Natural gas futures posted the biggest drop in six months as forecasts for cooler U.S. weather signaled reduced demand from power plants.
A burst of heat in the Midwest and East over the next five days will give way to seasonal readings from Sept. 7 through Sept. 16, said Commodity Weather Group LLC. Gas stockpile gains have outpaced the five-year average for 19 consecutive weeks as the U.S. experienced the coolest June through August since 2009, based on population- and energy-weighted demand, according to Commodity Weather.

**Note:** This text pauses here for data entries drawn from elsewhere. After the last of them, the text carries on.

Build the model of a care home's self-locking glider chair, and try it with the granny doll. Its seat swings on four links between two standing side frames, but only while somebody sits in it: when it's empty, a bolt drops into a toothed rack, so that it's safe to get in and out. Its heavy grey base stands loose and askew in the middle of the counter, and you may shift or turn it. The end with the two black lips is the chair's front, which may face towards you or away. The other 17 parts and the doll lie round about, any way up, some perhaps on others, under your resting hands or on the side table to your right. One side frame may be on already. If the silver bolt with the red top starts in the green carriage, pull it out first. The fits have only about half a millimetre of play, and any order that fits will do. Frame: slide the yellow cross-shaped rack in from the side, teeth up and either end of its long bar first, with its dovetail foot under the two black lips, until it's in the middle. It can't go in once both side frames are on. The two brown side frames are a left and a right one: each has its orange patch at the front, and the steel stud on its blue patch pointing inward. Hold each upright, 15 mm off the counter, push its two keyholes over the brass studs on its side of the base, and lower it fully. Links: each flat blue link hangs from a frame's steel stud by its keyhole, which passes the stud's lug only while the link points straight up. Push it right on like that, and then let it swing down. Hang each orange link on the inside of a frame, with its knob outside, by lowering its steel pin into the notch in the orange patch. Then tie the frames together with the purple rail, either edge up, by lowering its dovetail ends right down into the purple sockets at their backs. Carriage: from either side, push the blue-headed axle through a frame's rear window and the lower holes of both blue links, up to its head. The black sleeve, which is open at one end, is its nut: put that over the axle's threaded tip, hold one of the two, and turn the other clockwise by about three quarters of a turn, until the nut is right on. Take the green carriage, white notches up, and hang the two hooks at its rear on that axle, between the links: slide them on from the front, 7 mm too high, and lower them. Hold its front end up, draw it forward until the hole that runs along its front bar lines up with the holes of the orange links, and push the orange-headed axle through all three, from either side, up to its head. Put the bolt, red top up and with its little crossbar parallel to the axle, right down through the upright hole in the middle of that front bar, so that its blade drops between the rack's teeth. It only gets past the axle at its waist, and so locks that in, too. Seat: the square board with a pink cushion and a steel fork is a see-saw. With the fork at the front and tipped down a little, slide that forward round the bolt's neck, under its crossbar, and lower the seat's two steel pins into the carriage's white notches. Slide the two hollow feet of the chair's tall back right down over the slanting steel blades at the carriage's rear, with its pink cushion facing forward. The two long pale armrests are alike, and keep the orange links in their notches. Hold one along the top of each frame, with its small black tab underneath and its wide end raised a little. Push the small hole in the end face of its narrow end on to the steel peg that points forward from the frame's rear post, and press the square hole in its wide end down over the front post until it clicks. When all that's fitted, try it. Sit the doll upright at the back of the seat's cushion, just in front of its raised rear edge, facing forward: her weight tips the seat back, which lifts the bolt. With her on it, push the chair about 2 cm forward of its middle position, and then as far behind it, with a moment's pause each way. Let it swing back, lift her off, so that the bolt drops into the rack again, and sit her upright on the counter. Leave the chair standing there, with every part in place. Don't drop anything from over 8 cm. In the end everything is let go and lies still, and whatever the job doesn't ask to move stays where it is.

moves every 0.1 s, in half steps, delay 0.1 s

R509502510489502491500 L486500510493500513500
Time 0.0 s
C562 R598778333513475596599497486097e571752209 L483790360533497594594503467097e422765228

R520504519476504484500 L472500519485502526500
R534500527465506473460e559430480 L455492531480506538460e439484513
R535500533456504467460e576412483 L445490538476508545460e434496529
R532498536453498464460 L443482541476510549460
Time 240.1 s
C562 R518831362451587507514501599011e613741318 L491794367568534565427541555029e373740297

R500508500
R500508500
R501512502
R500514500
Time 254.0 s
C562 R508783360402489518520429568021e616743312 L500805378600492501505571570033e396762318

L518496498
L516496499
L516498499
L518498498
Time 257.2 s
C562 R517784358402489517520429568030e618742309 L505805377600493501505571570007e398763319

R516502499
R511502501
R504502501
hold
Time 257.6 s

“There’s some heat, but forecasts don’t look too extreme,” said Tom Saal, senior vice president of energy trading at FCStone Latin America LLC in Miami. “With weaker weather maybe some people are expecting the storage injection to get back into triple-digits.”
Natural gas for October delivery slid 17.5 cents, or 4.3 percent, to settle at $3.89 per million British thermal units on the New York Mercantile Exchange, the biggest one-day percentage decline since Feb. 26. Volume for all futures traded was 33 percent above the 100-day average at 2:55 p.m. Gas has dropped 8 percent this year.
Forecasts turned hotter for this week in California, the Midwest and the East Coast, while readings were lower for mid- September, said Commodity Weather in Bethesda, Maryland.
New York
The high temperature in New York City today was expected to be 92 degrees Fahrenheit (33 degrees), 12 above normal, before dropping eight days later to 71, according to AccuWeather Inc. in State College, Pennsylvania. Power plants account for 31 percent of U.S. gas demand.
Gas stockpiles in the lower 48 states probably rose by 70 billion cubic feet last week, Tim Evans, an energy analyst at Citi Futures in New York, said in an Aug. 29 note to clients.
Inventories totaled 2.63 trillion cubic feet as of Aug. 22, 17 percent lower than the five-year average for the period. The deficit narrowed from a record 55 percent in late March, when storage levels fell to an 11-year low.
“The lack of demand and the flows into storage should be enough to press prices lower, at least one more time,” possibly testing $3.25 per million Btu, John Kilduff, partner at Again Capital LLC and editor of the Energy OverView newsletter in New York, wrote today.
A tumble to those levels will be a “value point” because stockpiles will be rapidly consumed with winter demand, said Kilduff, who said he likes the March-April spread as a long-term play.
Donald Murry, an economist at C.H. Guernsey & Co. in Oklahoma City, expects an inventory gain of 61 billion cubic feet. The five-year average increase for the period is 56 billion.
The premium for March gas futures to April deliveries narrowed 6 cents to 21.5 cents at 2:56 p.m., the least for this time of the year since 2007. The spread marks the end of winter stockpile declines and the start of storage increases during warmer weather.